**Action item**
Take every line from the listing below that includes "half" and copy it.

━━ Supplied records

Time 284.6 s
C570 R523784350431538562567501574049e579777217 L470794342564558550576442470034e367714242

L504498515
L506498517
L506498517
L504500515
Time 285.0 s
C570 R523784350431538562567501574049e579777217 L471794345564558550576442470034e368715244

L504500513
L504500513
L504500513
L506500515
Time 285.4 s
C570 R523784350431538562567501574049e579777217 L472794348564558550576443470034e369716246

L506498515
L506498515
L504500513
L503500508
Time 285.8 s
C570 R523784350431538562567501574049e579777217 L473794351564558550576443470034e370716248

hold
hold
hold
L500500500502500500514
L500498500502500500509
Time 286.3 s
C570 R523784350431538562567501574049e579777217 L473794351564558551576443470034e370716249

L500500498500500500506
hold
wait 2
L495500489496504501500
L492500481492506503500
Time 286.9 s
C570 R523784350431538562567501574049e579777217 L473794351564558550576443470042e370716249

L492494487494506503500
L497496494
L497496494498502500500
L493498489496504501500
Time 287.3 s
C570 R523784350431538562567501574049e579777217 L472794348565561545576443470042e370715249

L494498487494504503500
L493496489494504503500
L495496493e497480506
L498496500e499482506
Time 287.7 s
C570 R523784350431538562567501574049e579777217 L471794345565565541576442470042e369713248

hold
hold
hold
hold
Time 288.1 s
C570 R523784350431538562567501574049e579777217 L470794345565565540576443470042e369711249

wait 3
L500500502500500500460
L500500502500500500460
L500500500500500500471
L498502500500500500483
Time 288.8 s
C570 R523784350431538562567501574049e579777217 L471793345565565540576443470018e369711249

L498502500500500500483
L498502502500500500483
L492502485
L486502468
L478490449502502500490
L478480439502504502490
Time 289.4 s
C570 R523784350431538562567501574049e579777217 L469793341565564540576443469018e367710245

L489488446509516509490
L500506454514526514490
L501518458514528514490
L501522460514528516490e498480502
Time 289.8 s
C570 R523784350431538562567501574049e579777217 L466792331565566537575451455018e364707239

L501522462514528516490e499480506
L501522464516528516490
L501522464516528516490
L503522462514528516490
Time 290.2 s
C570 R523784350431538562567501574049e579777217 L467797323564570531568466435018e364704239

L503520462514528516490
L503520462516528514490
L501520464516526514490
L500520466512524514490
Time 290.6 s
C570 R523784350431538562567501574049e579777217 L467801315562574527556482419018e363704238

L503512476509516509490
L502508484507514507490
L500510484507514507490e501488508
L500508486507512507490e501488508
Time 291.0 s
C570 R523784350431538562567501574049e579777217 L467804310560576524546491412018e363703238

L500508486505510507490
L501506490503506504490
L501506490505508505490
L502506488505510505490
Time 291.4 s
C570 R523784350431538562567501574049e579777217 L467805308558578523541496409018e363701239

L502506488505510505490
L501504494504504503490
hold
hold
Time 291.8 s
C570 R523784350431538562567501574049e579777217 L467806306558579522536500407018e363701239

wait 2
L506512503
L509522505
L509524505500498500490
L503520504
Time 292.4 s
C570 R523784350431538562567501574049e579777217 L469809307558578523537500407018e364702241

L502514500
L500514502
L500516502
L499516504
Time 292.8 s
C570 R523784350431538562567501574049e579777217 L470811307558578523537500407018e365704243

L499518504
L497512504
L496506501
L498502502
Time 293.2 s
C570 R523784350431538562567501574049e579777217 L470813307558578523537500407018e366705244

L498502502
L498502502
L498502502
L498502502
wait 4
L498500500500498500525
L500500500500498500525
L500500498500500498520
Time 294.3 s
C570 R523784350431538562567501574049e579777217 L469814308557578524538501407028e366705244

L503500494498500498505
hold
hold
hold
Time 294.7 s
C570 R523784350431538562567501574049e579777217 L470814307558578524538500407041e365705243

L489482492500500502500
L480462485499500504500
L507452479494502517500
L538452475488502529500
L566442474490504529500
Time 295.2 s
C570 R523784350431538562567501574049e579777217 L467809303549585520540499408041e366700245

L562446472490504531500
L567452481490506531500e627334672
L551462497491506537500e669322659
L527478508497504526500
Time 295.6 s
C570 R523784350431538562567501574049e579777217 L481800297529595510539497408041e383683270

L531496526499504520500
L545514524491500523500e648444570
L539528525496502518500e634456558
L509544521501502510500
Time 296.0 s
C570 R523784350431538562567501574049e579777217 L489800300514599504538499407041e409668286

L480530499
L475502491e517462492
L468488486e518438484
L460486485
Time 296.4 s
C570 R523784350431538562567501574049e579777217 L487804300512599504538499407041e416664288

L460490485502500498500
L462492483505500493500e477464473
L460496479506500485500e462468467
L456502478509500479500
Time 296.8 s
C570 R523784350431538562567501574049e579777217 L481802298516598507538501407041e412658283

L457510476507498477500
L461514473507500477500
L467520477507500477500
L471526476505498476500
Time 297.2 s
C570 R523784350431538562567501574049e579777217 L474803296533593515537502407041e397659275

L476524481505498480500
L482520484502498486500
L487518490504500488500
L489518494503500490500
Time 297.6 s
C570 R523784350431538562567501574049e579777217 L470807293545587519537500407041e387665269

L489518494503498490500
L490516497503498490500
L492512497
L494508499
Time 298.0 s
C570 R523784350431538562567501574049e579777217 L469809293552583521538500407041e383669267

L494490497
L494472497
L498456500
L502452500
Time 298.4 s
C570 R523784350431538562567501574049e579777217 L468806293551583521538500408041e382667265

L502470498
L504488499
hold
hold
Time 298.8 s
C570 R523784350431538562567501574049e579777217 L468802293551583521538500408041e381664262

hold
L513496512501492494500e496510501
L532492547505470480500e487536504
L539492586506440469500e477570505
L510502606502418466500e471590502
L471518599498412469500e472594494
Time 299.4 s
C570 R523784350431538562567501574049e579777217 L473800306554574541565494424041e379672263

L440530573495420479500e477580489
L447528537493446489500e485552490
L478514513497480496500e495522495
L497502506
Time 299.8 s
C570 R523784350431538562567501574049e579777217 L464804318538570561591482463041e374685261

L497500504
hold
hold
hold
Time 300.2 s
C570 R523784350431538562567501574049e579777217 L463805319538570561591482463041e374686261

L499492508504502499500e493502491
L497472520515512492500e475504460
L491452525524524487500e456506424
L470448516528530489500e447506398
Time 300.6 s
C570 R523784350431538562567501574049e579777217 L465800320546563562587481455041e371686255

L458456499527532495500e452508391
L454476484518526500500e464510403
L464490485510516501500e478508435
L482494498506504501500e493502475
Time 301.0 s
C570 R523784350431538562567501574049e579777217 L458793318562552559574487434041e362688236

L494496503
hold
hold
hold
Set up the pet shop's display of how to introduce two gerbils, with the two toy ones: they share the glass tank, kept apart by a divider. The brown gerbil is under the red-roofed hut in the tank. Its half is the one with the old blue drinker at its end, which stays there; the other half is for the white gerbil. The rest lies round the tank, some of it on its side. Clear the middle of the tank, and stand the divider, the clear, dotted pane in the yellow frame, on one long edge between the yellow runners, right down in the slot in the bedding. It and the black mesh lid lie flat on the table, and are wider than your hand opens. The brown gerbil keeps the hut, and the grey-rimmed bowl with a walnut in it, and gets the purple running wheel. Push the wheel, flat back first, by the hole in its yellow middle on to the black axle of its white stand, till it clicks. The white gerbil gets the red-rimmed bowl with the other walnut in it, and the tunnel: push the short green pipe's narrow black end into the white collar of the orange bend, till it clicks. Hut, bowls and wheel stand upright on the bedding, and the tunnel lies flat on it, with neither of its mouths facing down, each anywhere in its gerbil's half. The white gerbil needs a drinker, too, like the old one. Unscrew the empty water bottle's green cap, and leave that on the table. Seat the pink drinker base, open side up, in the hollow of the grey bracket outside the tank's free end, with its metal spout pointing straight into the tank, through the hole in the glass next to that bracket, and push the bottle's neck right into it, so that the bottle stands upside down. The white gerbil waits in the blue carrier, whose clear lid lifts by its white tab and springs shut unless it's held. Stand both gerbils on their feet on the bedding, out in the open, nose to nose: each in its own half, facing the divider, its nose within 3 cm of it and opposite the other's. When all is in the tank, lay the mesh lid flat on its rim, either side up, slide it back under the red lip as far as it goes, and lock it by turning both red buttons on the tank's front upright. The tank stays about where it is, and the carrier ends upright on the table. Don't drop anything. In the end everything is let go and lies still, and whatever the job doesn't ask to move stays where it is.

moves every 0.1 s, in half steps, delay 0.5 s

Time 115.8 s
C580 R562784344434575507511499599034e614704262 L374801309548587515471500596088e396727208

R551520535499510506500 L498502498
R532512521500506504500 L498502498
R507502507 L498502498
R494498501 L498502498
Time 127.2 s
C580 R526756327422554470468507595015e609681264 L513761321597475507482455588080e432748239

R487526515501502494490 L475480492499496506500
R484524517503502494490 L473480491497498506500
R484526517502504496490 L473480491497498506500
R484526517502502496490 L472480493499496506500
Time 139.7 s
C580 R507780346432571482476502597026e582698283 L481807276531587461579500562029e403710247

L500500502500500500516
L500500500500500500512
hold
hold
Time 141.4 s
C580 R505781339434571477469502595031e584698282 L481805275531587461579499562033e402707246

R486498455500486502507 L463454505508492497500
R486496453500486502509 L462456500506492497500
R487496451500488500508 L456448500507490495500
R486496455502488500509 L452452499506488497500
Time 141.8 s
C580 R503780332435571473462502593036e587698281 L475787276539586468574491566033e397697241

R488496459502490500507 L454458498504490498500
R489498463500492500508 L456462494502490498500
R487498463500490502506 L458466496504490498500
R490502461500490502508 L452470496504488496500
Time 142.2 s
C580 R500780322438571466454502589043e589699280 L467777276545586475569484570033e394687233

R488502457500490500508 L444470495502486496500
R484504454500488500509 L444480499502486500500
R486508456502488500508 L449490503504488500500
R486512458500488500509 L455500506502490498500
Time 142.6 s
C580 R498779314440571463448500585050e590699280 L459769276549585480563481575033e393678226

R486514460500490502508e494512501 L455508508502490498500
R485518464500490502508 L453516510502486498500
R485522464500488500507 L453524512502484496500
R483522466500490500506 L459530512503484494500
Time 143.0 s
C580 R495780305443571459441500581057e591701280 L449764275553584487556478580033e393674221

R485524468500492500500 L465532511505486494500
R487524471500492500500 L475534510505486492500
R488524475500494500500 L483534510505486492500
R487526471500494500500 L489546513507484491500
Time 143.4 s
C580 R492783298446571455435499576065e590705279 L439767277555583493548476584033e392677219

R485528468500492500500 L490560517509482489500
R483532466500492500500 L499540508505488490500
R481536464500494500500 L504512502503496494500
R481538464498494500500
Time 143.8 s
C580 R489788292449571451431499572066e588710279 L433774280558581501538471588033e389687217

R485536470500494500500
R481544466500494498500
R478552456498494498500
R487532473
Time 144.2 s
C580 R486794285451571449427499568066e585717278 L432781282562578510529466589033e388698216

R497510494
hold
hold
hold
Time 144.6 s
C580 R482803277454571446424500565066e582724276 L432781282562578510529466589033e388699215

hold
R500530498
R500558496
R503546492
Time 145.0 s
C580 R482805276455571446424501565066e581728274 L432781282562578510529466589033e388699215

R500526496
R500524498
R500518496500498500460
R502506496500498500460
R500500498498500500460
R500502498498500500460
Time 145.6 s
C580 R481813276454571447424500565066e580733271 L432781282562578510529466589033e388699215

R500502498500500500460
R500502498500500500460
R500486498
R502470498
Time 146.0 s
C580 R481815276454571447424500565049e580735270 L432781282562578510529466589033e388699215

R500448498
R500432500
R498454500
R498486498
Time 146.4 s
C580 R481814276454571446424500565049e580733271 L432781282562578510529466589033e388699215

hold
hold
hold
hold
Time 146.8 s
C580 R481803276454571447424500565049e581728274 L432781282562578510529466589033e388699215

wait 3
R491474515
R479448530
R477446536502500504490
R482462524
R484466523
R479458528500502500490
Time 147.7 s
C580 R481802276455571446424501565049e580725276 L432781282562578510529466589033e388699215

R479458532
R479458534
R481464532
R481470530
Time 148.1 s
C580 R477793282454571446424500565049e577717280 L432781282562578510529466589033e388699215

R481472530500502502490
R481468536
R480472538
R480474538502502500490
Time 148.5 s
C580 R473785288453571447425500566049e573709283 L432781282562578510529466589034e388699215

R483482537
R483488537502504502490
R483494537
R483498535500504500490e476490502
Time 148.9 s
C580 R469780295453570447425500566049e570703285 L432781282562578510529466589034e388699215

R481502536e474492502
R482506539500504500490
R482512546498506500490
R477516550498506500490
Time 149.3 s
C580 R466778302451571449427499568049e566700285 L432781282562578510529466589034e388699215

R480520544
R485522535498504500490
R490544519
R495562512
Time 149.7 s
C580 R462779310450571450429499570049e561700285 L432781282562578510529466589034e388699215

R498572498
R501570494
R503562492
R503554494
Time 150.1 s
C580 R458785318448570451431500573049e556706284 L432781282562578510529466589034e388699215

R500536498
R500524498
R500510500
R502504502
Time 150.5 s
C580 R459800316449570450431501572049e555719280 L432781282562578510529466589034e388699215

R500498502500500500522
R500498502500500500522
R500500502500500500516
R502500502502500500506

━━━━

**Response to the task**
Set up the pet shop's display of how to introduce two gerbils, with the two toy ones: they share the glass tank, kept apart by a divider. The brown gerbil is under the red-roofed hut in the tank. Its half is the one with the old blue drinker at its end, which stays there; the other half is for the white gerbil. The rest lies round the tank, some of it on its side. Clear the middle of the tank, and stand the divider, the clear, dotted pane in the yellow frame, on one long edge between the yellow runners, right down in the slot in the bedding. It and the black mesh lid lie flat on the table, and are wider than your hand opens. The brown gerbil keeps the hut, and the grey-rimmed bowl with a walnut in it, and gets the purple running wheel. Push the wheel, flat back first, by the hole in its yellow middle on to the black axle of its white stand, till it clicks. The white gerbil gets the red-rimmed bowl with the other walnut in it, and the tunnel: push the short green pipe's narrow black end into the white collar of the orange bend, till it clicks. Hut, bowls and wheel stand upright on the bedding, and the tunnel lies flat on it, with neither of its mouths facing down, each anywhere in its gerbil's half. The white gerbil needs a drinker, too, like the old one. Unscrew the empty water bottle's green cap, and leave that on the table. Seat the pink drinker base, open side up, in the hollow of the grey bracket outside the tank's free end, with its metal spout pointing straight into the tank, through the hole in the glass next to that bracket, and push the bottle's neck right into it, so that the bottle stands upside down. The white gerbil waits in the blue carrier, whose clear lid lifts by its white tab and springs shut unless it's held. Stand both gerbils on their feet on the bedding, out in the open, nose to nose: each in its own half, facing the divider, its nose within 3 cm of it and opposite the other's. When all is in the tank, lay the mesh lid flat on its rim, either side up, slide it back under the red lip as far as it goes, and lock it by turning both red buttons on the tank's front upright. The tank stays about where it is, and the carrier ends upright on the table. Don't drop anything. In the end everything is let go and lies still, and whatever the job doesn't ask to move stays where it is.
moves every 0.1 s, in half steps, delay 0.5 s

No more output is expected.